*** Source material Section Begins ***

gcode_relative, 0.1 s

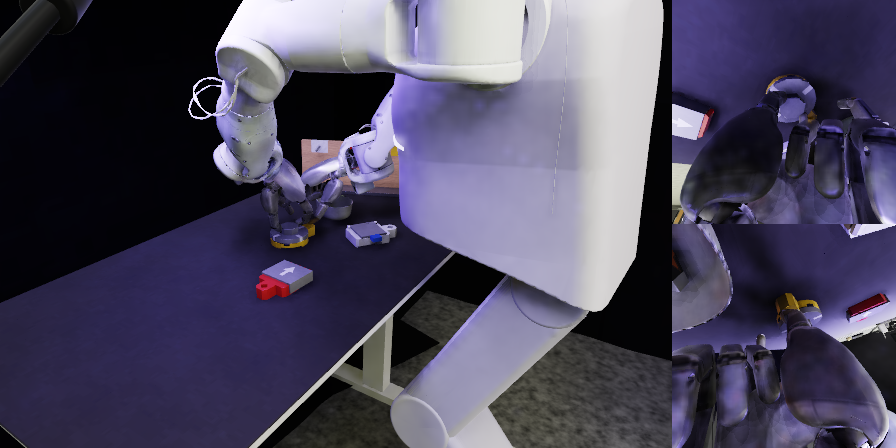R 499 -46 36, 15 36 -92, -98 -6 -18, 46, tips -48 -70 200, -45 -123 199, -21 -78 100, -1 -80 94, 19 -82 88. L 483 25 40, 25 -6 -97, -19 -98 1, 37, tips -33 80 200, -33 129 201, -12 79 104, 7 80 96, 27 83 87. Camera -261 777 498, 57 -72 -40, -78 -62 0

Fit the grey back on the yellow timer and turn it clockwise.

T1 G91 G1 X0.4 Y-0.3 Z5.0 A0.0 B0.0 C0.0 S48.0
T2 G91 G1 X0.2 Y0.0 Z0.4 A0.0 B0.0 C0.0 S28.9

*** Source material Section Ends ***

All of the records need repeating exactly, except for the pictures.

gcode_relative, 0.1 s

R 499 -46 36, 15 36 -92, -98 -6 -18, 46, tips -48 -70 200, -45 -123 199, -21 -78 100, -1 -80 94, 19 -82 88. L 483 25 40, 25 -6 -97, -19 -98 1, 37, tips -33 80 200, -33 129 201, -12 79 104, 7 80 96, 27 83 87. Camera -261 777 498, 57 -72 -40, -78 -62 0

Fit the grey back on the yellow timer and turn it clockwise.

T1 G91 G1 X0.4 Y-0.3 Z5.0 A0.0 B0.0 C0.0 S48.0
T2 G91 G1 X0.2 Y0.0 Z0.4 A0.0 B0.0 C0.0 S28.9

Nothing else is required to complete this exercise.